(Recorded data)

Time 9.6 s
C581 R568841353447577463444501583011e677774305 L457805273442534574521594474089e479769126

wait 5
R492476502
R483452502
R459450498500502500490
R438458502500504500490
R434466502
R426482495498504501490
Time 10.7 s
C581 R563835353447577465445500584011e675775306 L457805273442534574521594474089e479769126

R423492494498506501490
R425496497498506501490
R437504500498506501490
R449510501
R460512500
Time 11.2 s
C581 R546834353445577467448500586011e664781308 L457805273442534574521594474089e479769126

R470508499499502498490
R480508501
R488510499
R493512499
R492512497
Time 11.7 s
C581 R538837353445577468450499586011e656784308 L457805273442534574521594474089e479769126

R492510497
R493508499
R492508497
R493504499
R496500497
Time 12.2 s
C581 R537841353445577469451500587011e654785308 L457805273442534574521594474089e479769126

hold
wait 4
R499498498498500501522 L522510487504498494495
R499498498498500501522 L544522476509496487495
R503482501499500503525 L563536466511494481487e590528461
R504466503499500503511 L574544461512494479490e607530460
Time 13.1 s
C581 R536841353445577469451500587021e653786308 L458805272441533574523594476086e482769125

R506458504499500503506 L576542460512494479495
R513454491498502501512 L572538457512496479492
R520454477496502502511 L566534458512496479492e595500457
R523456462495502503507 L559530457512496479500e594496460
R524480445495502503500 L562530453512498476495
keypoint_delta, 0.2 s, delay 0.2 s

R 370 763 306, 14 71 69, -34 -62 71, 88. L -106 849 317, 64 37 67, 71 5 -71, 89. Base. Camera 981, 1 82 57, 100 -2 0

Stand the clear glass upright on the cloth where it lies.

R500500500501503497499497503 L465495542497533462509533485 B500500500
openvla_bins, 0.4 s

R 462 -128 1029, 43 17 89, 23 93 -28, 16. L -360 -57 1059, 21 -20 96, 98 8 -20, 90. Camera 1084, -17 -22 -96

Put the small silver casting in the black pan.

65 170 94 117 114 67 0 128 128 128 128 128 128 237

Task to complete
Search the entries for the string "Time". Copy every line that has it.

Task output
Time 9.6 s
Time 10.7 s
Time 11.2 s
Time 11.7 s
Time 12.2 s
Time 13.1 s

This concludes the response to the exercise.